Book title: Allegiance: Micro Essays
Publisher: Legacy Isle Publishing (Haliʻa Aloha series)
Release date: October 27, 2020
Genre: Memoir/personal essay
Elevator pitch for the book: An evocative collection of micro essays about growing up Chinese American while navigating the complexities of family dynamics from childhood through the recent pandemic. Kirkus Reviews calls the work “taut and lyrical.”
Previous titles: Other Small Histories (Poetry Society of America), Writing the Hawaiʻi Memoir (Watermark Publishing), The Avalon Ladies Scrapbooking Society (Ballantine Books), and Friendship Bread (Ballantine Books). As Mia King, Table Manners (Berkley Books), Sweet Life (Berkley Books), and Good Things (Berkley Books).

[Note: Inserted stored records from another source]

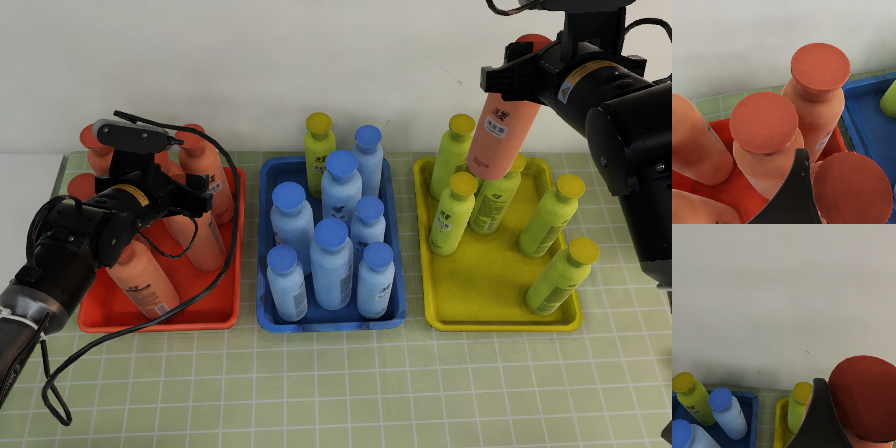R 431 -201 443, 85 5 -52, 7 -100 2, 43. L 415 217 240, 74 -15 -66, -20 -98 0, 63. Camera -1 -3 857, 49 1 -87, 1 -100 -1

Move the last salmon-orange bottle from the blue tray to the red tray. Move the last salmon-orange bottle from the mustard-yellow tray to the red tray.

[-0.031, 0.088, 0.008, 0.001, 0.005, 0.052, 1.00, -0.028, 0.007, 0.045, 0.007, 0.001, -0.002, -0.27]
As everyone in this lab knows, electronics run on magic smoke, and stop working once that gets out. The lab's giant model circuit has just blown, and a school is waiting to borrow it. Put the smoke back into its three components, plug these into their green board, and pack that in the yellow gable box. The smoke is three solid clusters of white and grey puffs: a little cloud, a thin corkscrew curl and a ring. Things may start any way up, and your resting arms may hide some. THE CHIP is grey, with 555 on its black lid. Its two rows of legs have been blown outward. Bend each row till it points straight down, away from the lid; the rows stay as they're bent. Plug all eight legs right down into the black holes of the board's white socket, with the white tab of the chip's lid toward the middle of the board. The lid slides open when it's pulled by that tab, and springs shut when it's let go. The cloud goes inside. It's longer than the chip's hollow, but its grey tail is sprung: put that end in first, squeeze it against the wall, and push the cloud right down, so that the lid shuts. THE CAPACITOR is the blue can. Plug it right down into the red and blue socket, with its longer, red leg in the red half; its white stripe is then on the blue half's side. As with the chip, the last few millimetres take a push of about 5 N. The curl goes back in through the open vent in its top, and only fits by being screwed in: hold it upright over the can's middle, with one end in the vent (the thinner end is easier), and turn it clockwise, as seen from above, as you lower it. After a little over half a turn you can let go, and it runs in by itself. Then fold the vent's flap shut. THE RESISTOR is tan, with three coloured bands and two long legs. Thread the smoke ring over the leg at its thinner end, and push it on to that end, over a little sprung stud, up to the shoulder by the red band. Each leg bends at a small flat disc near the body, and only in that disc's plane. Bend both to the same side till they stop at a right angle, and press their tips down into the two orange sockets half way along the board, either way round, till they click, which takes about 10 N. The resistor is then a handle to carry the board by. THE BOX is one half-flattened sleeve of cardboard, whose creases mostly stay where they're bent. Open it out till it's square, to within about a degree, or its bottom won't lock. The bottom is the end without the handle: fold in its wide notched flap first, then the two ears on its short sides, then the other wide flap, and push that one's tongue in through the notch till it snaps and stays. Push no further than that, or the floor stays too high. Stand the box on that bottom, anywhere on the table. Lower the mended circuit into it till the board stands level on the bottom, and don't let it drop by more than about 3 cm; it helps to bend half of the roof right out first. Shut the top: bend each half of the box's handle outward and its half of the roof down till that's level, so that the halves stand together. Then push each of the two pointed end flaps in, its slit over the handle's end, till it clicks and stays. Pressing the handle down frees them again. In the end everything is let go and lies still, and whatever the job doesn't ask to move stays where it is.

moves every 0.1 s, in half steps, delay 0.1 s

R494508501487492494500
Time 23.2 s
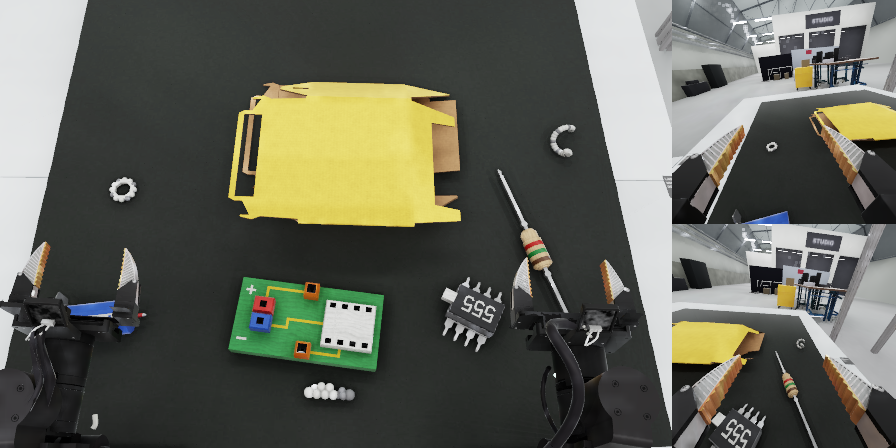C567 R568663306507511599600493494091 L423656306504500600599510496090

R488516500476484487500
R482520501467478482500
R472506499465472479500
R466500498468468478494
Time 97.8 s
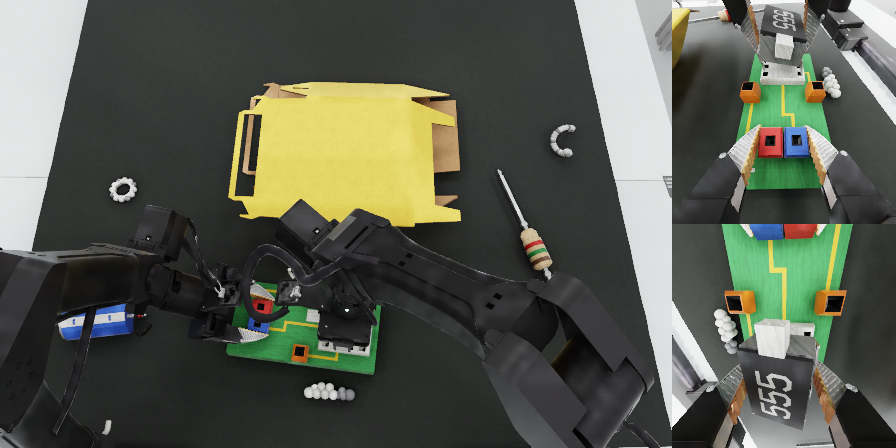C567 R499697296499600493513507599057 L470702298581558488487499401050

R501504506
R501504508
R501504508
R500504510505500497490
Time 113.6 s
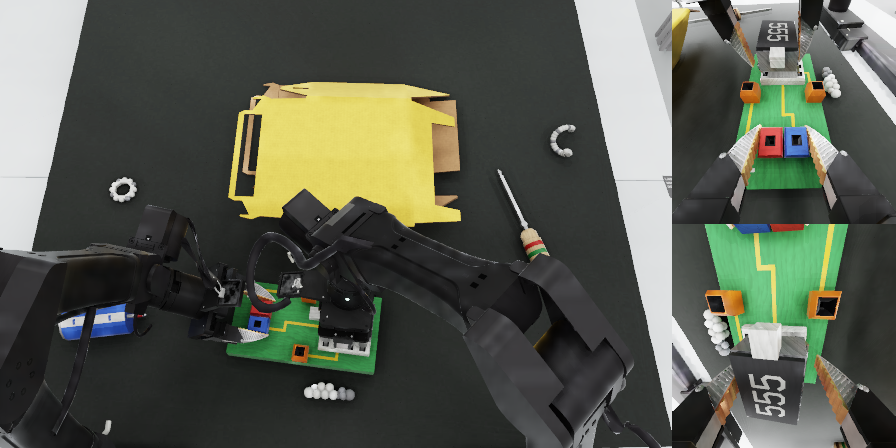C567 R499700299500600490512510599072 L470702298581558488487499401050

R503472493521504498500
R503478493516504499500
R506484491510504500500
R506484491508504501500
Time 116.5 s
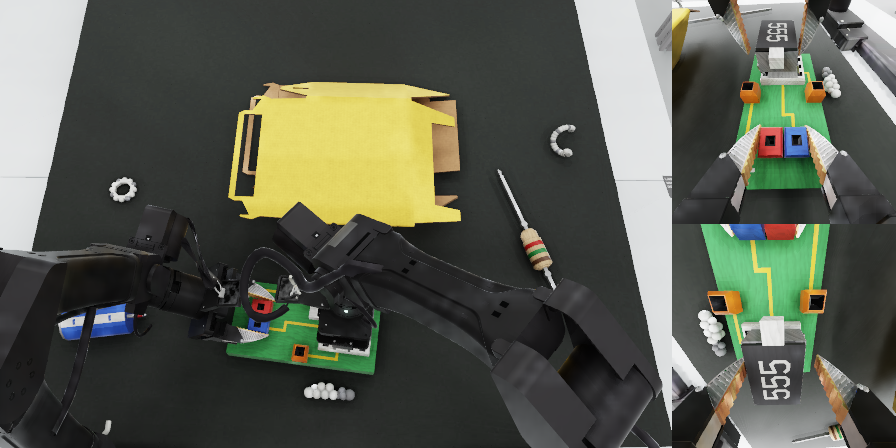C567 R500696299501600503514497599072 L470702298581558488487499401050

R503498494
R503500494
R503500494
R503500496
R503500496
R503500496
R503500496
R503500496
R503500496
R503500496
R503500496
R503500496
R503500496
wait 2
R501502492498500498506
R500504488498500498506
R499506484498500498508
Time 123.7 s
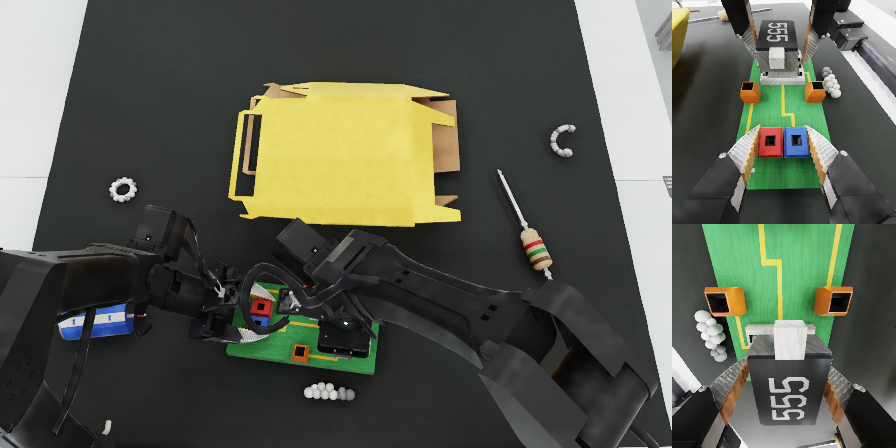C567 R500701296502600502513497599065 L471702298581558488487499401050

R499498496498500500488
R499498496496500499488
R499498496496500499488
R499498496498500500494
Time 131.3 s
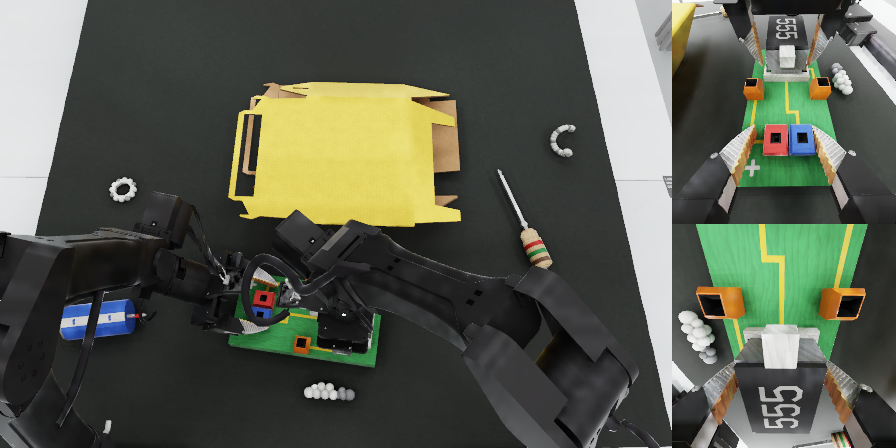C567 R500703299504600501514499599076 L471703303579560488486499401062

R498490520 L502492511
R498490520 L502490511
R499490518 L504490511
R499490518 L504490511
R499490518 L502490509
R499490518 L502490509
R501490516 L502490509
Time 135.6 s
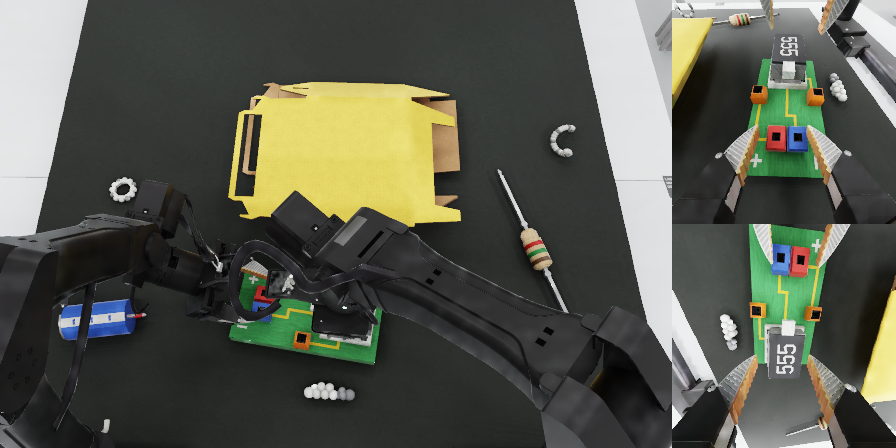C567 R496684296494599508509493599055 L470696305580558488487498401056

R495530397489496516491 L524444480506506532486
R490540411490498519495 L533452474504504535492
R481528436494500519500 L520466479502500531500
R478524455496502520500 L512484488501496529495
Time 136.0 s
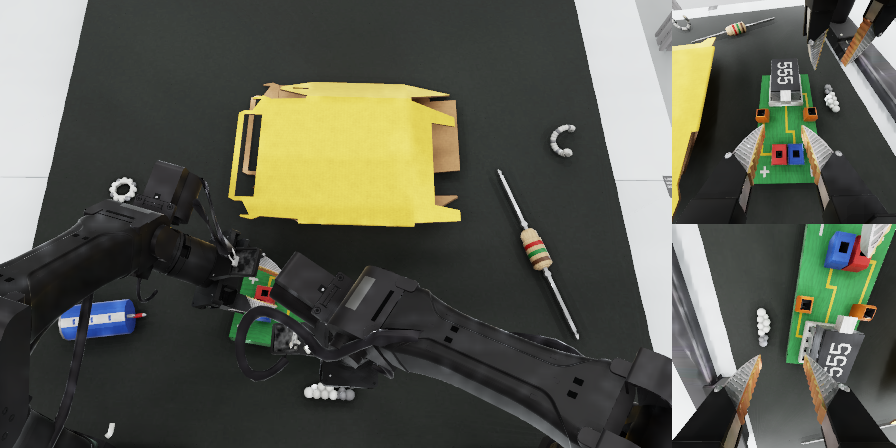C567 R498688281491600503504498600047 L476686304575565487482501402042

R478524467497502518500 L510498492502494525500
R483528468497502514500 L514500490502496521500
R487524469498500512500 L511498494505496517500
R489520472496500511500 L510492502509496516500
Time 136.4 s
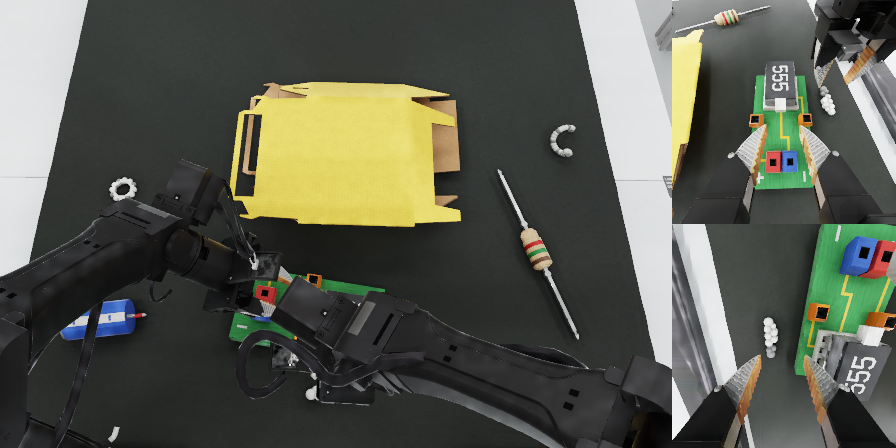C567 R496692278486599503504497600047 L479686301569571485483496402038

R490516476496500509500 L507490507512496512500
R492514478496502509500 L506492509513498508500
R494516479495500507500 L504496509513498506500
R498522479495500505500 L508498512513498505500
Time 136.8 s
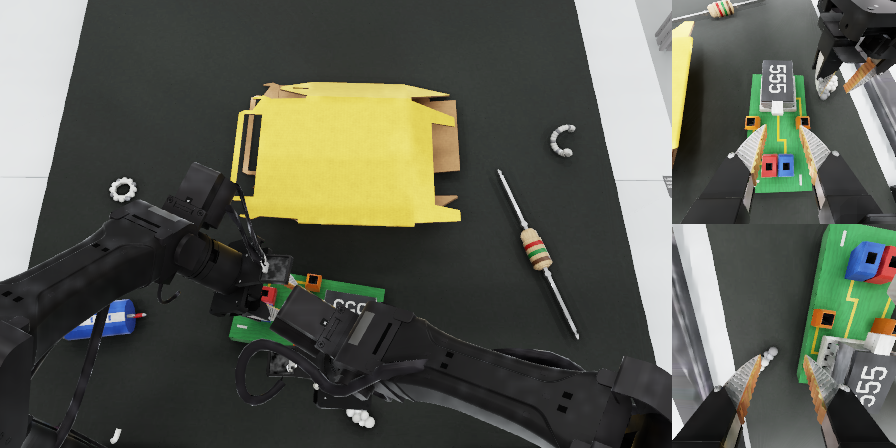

What prompted you to write this book?
I recently launched a micro memoir writing program and hybrid publishing line with an indie publisher, Legacy Isle Publishing, and people kept wanting to know what exactly “micro” meant. I put the book together with a mix of short forms, all personal and true, with three sections – childhood, work life, family life/pandemic. I kept listening to what I thought the book wanted to be and did my best to honor that.
How long did it take to go from idea to publication?
Four months, which is incredibly fast, but since I was the de facto publisher of my own work with a very clear vision for what it would look like, I could make things happen that would not otherwise be possible in traditional publishing. The book itself is very lean, about 104 pages, including front and back matter. It helped that I’m a published author who understands deadlines and working under pressure, and I’m a ruthless self-editor, too. One significant change was that at first, I thought that it would be a collection of sample writing, but it became something more substantial and personal to me, so I had to carefully consider how the work fit together.
Were there any surprises or learning moments in the publishing process for this title?
There weren’t any surprises during the publishing process other than you always think it’s going to be easier or faster than it is, but there was one thing that happened right before the book was out. Allegiance has a couple of essays that touch on my estrangement from my only brother. It’s been going on for almost 20 years, but we were almost completely out of touch for the past ten years. A week before the book was published, he reached out to reconnect, something I didn’t think would ever happen. It is one of the biggest moments of 2020 for me, if not the biggest moment, and yes, that includes the pandemic. After several days of talking almost daily, I told him about the book and let him read an advanced copy. It became a huge source of healing and re-connection for both of us. I was reminded that we write for ourselves first, as honestly and generously as possible, rather than try to respond to the marketplace. I believe this is true even with fiction—you always want to follow the stories and ideas that are exciting and important to you.
Were there any surprises in the writing process for this book?
Some things were easier—I could see the shape of the book faster and could recognize when something wasn’t working. But I had to nudge myself to sit down and write, to battle resistance and dread, to keep my self-doubt at bay. Strangely enough, one thing that helped was the pandemic—while I had days where I could do absolutely nothing (and I mean nothing), I also had moments where I felt an urgency and immediacy, so I used that.
What do you hope readers will get out of your book?
I hope readers will be inspired to look at their own family history and be encouraged to tell their own stories, especially through the use of short forms or micro-narratives, which I think is appealing to both readers and writers.
If you could share one piece of advice with other authors, what would it be?
Be open to creative pivots. They don’t have to be permanent or forever, but a way to listen and honor your creative voice, especially if you’re feeling stuck or not sure what to do next.